SMP Racing's exit from the FIA World Endurance Championship may have seemingly come from nowhere, but it was the natural consequence of rules preventing the privateers from challenging Toyota, says Jamie Klein.

#11 SMP Racing BR Engineering BR1: Mikhail Aleshin, Vitaly Petrov, Stoffel Vandoorne

#11 SMP Racing BR Engineering BR1: Mikhail Aleshin, Vitaly Petrov, Stoffel Vandoorne

Rainier Ehrhardt

LMP1 teams deserting the WEC has become an oddly familiar theme in recent years. And while SMP’s bombshell announcement on Monday may not have quite the same ramifications for the series as Audi or Porsche’s departures, it was no less unexpected.

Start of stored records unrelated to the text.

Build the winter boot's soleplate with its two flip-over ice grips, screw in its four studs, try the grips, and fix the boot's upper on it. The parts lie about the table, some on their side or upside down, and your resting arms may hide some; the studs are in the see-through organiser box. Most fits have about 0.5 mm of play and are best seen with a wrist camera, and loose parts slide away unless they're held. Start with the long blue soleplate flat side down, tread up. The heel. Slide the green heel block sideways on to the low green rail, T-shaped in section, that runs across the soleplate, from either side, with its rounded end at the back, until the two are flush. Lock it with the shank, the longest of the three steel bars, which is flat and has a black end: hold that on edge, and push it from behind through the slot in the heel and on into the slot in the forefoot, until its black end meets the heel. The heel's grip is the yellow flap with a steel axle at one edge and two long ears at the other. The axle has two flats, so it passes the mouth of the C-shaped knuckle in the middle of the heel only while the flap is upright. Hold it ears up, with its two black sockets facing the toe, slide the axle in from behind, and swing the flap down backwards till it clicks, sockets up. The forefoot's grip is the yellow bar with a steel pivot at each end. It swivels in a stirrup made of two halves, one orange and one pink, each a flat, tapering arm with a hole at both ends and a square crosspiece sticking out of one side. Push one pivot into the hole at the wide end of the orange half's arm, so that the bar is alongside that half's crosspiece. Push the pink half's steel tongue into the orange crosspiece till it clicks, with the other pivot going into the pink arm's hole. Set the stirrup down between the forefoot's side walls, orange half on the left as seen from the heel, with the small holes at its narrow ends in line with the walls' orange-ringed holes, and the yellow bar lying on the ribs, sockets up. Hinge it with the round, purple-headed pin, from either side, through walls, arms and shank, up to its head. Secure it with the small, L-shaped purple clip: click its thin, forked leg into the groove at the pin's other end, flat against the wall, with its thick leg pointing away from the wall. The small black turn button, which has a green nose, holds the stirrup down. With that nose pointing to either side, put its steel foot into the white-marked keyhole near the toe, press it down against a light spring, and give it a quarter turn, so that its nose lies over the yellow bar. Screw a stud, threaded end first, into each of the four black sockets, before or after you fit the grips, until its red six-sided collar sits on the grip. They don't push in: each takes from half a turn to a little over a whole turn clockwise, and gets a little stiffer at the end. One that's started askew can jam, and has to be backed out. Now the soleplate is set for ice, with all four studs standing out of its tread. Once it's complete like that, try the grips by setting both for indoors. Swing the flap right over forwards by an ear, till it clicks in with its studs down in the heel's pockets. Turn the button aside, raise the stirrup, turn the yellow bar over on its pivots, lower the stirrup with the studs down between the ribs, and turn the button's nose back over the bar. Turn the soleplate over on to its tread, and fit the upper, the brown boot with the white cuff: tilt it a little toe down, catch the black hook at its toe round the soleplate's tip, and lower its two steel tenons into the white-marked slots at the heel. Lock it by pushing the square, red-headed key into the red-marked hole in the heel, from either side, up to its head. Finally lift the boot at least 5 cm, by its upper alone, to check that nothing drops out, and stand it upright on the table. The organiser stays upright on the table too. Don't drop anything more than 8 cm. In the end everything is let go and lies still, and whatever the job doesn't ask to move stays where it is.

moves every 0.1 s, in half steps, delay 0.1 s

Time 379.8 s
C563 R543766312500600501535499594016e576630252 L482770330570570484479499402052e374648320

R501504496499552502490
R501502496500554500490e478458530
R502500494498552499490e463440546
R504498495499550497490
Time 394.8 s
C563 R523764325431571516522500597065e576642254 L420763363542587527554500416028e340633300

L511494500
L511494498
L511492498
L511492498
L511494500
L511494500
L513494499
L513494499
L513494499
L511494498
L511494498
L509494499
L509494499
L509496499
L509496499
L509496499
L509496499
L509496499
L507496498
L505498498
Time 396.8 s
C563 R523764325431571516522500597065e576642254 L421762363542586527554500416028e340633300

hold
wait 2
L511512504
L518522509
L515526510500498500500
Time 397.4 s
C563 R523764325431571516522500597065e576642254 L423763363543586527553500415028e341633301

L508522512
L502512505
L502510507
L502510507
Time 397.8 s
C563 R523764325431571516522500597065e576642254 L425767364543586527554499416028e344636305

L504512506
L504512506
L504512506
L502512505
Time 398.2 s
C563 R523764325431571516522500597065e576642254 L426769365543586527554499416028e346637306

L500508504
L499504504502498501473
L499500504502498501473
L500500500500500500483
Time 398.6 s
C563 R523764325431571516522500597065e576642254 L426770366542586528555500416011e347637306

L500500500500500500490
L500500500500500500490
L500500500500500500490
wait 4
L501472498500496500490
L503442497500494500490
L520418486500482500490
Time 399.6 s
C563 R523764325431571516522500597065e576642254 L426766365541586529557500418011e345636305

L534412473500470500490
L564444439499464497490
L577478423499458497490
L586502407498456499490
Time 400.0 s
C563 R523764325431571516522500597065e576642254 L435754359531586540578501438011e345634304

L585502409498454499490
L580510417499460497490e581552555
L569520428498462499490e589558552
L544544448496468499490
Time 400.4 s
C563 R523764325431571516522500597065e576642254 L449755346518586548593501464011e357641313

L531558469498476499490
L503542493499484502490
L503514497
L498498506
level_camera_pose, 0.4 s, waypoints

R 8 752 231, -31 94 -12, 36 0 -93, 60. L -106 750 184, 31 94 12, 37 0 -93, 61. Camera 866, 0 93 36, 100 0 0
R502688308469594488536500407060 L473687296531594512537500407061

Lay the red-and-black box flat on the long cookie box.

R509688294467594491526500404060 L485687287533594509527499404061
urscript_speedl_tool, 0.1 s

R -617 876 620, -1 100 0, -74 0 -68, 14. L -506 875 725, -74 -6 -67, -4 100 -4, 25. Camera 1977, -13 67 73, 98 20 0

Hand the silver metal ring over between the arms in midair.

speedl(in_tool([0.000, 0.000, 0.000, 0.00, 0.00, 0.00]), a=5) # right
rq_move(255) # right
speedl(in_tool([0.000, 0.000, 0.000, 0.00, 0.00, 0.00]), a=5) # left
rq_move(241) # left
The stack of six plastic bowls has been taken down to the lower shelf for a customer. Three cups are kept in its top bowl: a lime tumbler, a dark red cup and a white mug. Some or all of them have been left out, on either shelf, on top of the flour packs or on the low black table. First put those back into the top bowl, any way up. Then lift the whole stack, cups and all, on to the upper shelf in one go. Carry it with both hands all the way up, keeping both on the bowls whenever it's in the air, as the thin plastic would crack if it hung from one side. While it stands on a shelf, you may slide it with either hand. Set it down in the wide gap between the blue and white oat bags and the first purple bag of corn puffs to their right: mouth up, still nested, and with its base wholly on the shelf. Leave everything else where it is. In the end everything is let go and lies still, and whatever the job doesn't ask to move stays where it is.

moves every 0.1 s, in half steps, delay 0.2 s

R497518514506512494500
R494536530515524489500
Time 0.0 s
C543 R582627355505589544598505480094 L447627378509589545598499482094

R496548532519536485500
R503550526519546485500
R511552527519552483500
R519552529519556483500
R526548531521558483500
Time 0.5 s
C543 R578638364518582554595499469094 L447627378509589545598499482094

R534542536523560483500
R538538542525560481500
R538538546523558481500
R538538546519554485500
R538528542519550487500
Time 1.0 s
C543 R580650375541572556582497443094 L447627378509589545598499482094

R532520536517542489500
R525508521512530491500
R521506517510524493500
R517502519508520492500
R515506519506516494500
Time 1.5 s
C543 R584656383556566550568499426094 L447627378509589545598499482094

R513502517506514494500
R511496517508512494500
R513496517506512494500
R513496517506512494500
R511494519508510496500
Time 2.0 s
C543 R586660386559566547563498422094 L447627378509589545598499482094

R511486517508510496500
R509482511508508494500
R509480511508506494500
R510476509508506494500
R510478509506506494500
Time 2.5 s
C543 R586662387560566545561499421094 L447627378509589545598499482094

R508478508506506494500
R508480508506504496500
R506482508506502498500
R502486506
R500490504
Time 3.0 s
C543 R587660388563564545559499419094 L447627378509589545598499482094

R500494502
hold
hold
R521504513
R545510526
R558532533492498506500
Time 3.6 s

After all, the Russian outfit had lodged a pair of full-season entries for the 2019/20 campaign, joining fellow privateer squads Rebellion Racing and Team LNT in doing so, and based on recent evidence it would have started as heavy favourite in the non-hybrid battle.

But last month’s drubbing for SMP’s pair of BR Engineering BR1s in the Le Mans 24 Hours at the hands of Toyota appears to have prompted a sudden change of heart.

In 2018, the AER-powered, Dallara-built BR1s were too underdeveloped and too unreliable to make much of an impact at La Sarthe, leaving the way clear for main rival Rebellion to scoop unofficial ‘best of the rest’ honours behind the all-conquering TS050 Hybrids.

But this time around, the #11 BR1 shared by Mikhail Aleshin, Vitaly Petrov and Stoffel Vandoorne enjoyed a near-faultless run, delayed only by a puncture and a brief stop to remove pieces of Rebellion debris from the front bodywork. And yet, it still finished six laps down on the Toyotas.

Third place #11 SMP Racing BR Engineering BR1: Mikhail Aleshin, Vitaly Petrov, Stoffel Vandoorne

Third place #11 SMP Racing BR Engineering BR1: Mikhail Aleshin, Vitaly Petrov, Stoffel Vandoorne

Photo by: Nikolaz Godet

And that was after Le Mans organiser the Automobile Club de l’Ouest had promised a closer contest between the two remaining manufacturer LMP1 cars and the privateers following the massive 12-lap advantage the hybrids enjoyed over the opposition in the 2018 race.

The inescapable conclusion was that SMP had gone as far as it could go within the constraints of the current LMP1 regulations. Finishing on the bottom step of the podium this year was tantamount to victory, and challenging Toyota in 2020 would remain impossible.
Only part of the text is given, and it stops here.